A few structs are parsed as serde_json::Value
because I did not know how to
implement the enums with multiple different field types.
For example core_match_call_trace
or CoreMatchCallTrace
is an enum that can
either be:
- An array with at least two items. The first item must be the string
CoreLoc
and the second is an object of typeLocation
. - An array with at least 2 items:
- The first item is the string
CoreCall
. - The second item is another array with at least 3 items:
- The first item is
Location
. - Second item is a
Vec<CoreMatchIntermediateVar>
(another array). - Third item is a
CoreMatchCallTrace
(which is the parent object).
- The first item is
- The first item is the string
I can make Rust enums but I have no idea how to make these other objects, yet.

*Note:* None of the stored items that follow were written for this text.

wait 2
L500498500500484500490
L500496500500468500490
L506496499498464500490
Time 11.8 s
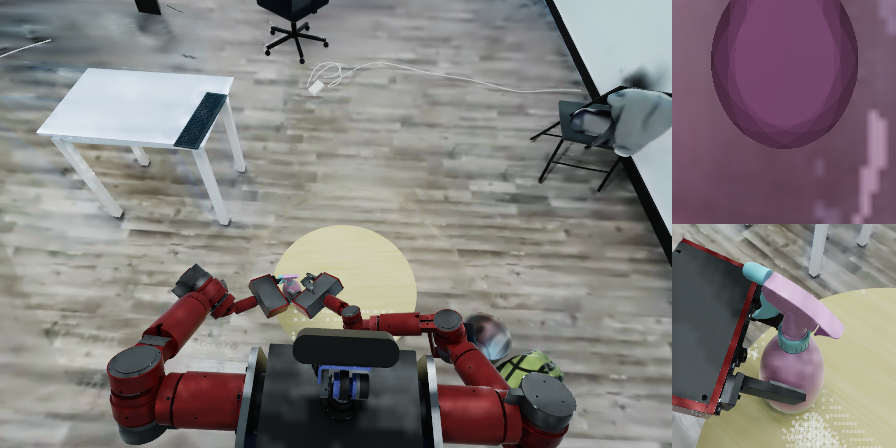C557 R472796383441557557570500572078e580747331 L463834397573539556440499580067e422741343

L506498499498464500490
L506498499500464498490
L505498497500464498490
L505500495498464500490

Another one is core_error_kind
or CoreErrorKind
. It can be one of:
- 14 hardcoded strings.
- An array with at least two items:
- The first item is the string
Pattern parse error
. - The second item is a
Vec<String>
.
- The first item is the string
- An array with at least two items:
- The first item is the string
PartialParsing
. - The second item is a
Vec<Location>
.
- The first item is the string
The problem here is with choices 2 and 3. We're looking at something like
{"Pattern parse error", {"foo", "bar", "baz"}}
. I don't know how to create a
type like this in the Rust enum. There are no field names so I cannot make an
object.
You can also use this crate to run the Semgrep CLI. You can pass the rules as a
string and get the results in a struct. Create an instance of Args
:
pub struct Args {
/// Semgrep rules as a string.
pub rules: String,
/// value of the Semgrep `metrics` CLI argument, default is `off`
/// (`--metrics=off`). Note metrics will be collected regardless of this
/// field on certain invocations like `-c=p/default`. See the docs at:
/// https://semgrep.dev/docs/metrics/.
metrics: Metrics,
/// other flags, passed to the tool as-is before scan_paths and separated by
/// space.
pub extra: Option<Vec<String>>,
/// paths scanned with Semgrep.
pub paths: Vec<String>,
/// the output format
pub output_format: OutputFormat,
}
Like this:
let rule_as_string = "a string with one or more rules";
let paths = vec!["scan/code1/".to_string(), "scan/code2/".to_string()];
let metrics = false;
let format = semgrep_rs::OutputFormat::from_str("json").unwrap();
// Or just make a format using one of the enums.
let format2 = semgrep_rs::OutputFormat::JSON;
// pass any other cli switches.
let extra = vec!["--time".to_string(), "--timeout=10".to_string()];
let args = semgrep_rs::Args::new(
rules_as_string, paths, metrics, format, extra
);
// See the final command as a string and inspect it.
print!("{}", args.to_string());
// Run Semgrep and get the result in a struct.
let results: semgrep_rs::CliOutput = args.execute().unwrap();
// You can also convert it back to JSON to write to disk.
let bytes: Vec<u8> = results.to_json_bytes().unwrap();
Rust likes dual-licensing like this so here we go.
Licensed under either of Apache License, Version 2.0 or MIT license.
Unless you explicitly state otherwise, any contribution intentionally submitted for inclusion in this crate by you, as defined in the Apache-2.0 license, shall be dual licensed as above, without any additional terms or conditions.